Foram esses alguns dos argumentos utilizados pelos advogados
do ex-deputado Eduardo Cunha para recorrer à justiça e impedir que a editora
Record comercializasse o livro “Diário da Cadeia – Com Trechos da Obra Inédita
Impeachment”, assinado por “Eduardo Cunha (Pseudônimo)” – assim que consta na
capa e nas minúcias da obra. O primeiro parecer, concedido pela juíza Ledir
Dias de Araújo, foi favorável a Cunha e estipulou que a editora seria multada
em R$400 mil por dia caso a publicação fosse distribuída ou comercializada,
isso antes mesmo dele começar a chegar às mãos dos leitores.
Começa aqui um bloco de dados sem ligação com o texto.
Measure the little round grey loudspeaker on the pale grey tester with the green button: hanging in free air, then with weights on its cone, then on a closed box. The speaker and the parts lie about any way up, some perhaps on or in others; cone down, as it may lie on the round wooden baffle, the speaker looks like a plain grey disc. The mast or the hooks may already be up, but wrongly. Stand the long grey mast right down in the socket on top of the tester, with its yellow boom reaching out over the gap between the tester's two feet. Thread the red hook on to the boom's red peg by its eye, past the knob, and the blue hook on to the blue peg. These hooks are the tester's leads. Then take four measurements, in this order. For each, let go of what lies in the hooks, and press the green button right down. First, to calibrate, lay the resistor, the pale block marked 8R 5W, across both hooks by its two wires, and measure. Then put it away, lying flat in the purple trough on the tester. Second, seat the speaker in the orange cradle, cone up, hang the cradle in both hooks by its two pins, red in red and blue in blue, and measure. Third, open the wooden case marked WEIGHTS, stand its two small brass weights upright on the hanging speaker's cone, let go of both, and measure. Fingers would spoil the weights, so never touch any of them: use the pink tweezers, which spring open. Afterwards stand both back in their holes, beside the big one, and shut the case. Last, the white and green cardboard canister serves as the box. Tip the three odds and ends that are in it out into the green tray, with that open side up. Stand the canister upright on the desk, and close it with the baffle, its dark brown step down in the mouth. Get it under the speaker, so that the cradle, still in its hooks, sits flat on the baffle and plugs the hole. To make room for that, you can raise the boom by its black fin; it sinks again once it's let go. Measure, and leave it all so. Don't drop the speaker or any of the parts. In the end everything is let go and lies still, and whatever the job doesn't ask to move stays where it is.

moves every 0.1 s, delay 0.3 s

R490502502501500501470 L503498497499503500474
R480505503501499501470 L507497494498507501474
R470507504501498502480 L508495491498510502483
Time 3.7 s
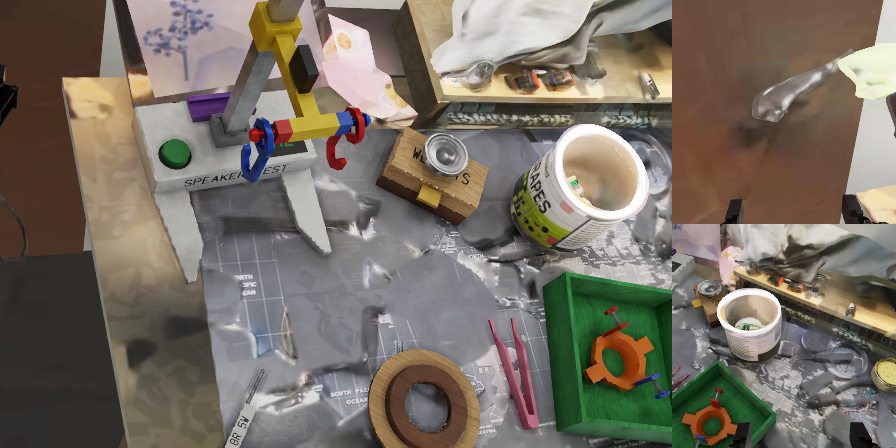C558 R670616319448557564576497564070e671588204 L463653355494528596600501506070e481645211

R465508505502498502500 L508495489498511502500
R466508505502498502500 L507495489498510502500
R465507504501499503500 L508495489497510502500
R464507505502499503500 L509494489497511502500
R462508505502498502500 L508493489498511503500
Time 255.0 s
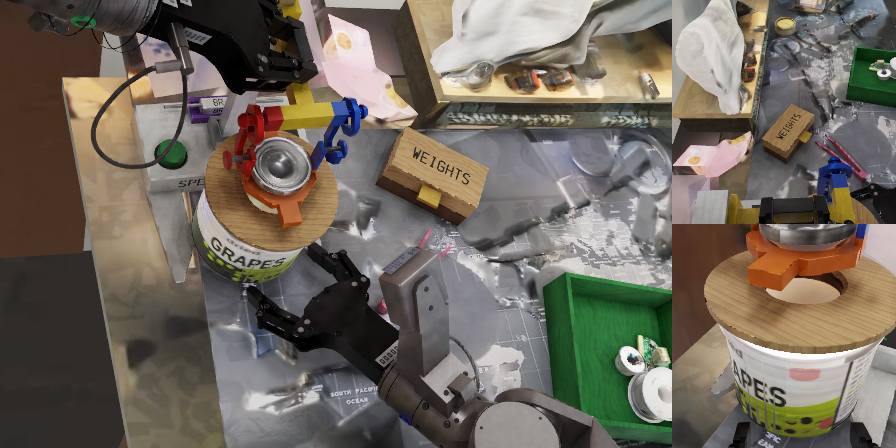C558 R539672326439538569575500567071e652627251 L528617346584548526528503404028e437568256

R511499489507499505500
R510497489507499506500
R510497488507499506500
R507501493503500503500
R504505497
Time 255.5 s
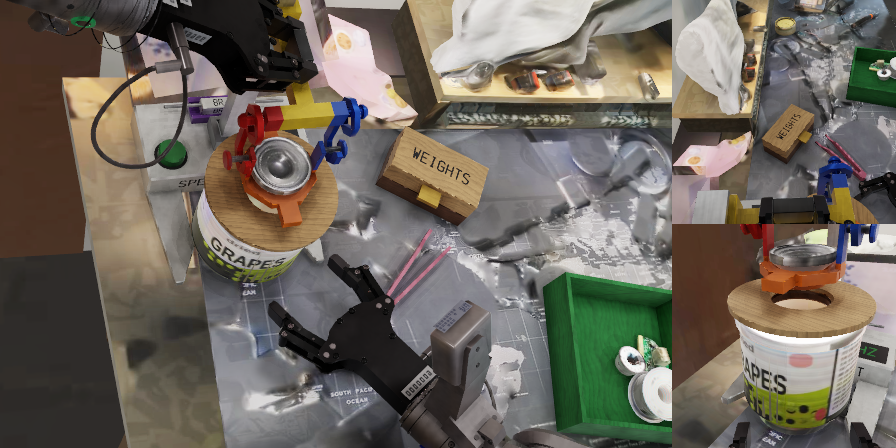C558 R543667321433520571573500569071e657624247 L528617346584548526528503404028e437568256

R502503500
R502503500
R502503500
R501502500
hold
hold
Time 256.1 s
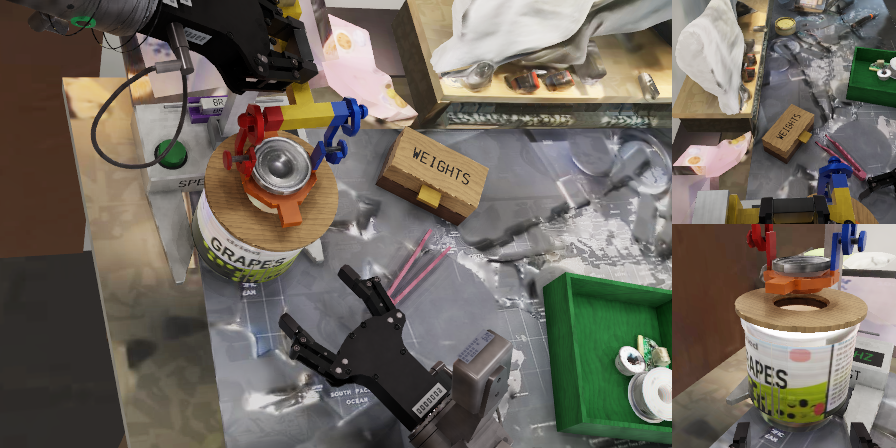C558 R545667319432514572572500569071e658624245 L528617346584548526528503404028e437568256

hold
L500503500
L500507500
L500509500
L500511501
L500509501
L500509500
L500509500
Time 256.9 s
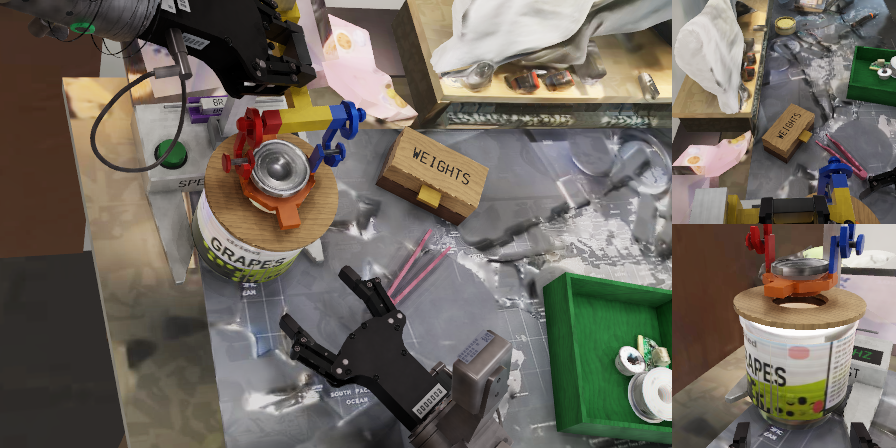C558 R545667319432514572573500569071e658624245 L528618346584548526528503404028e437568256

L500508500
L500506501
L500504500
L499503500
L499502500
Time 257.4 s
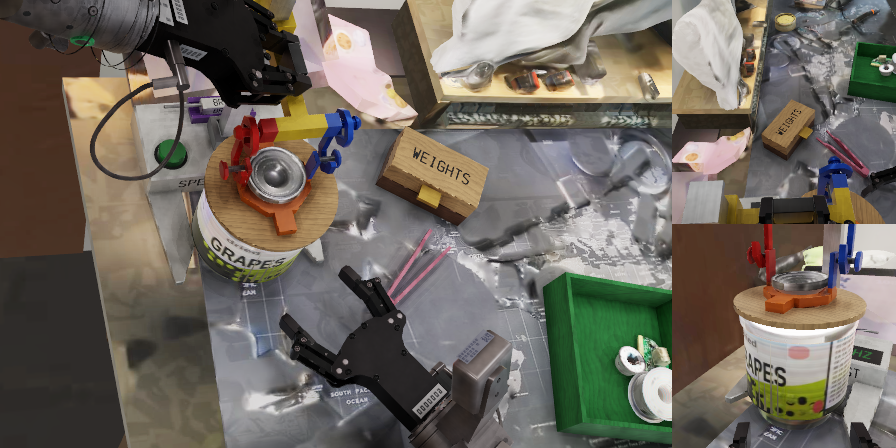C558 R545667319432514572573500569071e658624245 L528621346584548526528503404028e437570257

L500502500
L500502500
No processo, a defesa de Cunha, para fortalecer o argumento
da confusão entre o pseudônimo e o ex-político, também aponta que “o próprio
editor do livro tem publicado em seu perfil da rede social Facebook fotos do
livro com vinculação à figura de Eduardo Cunha e os dizeres ´viemos para
confundir´”. O editor da Record, no caso, é Carlos Andreazza, que enxerga toda
a ação como um caso de “censura prévia de um livro de ficção”.
“[A proibição da venda do livro é] algo inimaginável,
sobretudo depois da decisão histórica, e de caráter abrangente, do Supremo
[favorável à publicação de biografias não autorizadas pelos biografados].
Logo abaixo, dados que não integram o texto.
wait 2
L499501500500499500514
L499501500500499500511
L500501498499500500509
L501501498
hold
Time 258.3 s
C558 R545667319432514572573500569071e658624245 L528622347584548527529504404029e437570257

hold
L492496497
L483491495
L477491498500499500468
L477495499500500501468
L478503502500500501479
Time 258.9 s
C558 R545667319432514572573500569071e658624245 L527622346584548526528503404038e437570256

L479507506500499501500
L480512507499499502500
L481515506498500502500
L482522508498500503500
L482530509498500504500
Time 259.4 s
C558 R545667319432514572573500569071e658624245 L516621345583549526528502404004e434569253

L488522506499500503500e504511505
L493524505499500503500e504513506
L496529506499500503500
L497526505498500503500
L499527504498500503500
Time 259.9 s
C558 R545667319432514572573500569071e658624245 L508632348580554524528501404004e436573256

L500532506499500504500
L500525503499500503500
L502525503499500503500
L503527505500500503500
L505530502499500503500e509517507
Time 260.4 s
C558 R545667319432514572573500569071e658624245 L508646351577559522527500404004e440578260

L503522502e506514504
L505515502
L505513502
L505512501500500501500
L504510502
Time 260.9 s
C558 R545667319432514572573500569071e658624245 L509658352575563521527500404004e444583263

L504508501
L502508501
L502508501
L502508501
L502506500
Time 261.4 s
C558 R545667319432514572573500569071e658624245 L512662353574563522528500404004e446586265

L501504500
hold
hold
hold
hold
Nenhum editor quer publicar livros imunes à Justiça, mas que os livros circulem
e sejam lidos, criticados, submetidos ao público. É a única maneira de alguém
se sentir desonrado, aliás. Ninguém pode pleitear que um livro seja proibido de
circular antes de haver sido lido. Ninguém pode se sentir ofendido por livro
que não leu. Isso é censura prévia. E foi o que ocorreu com ‘Diário da Cadeia’.
Estamos proibidos de vender uma obra de arte que ninguém leu. Sobre a ação,
estamos trabalhando no recurso com o qual pretendemos derrubar a liminar”, diz
o editor em entrevista ao Página Cinco.
Já Ticiano Figueiredo, advogado de Eduardo Cunha no caso,
afirmou ao blog que “muito embora a gente não tenha lido o livro, ele
[Andreazza] divulgou vários trechos. Ele colocou no Facebook dele que veio para
confundir, então, é inequívoco a intenção dele e há rumores que os personagens
no livro que ele chama de ficção são os mesmos personagens da vida real. Se
esses rumores se confirmarem, é uma prova que se trata de uma fraude, na verdade”.
Figueiredo também se posicionou sobre a acusação de censura.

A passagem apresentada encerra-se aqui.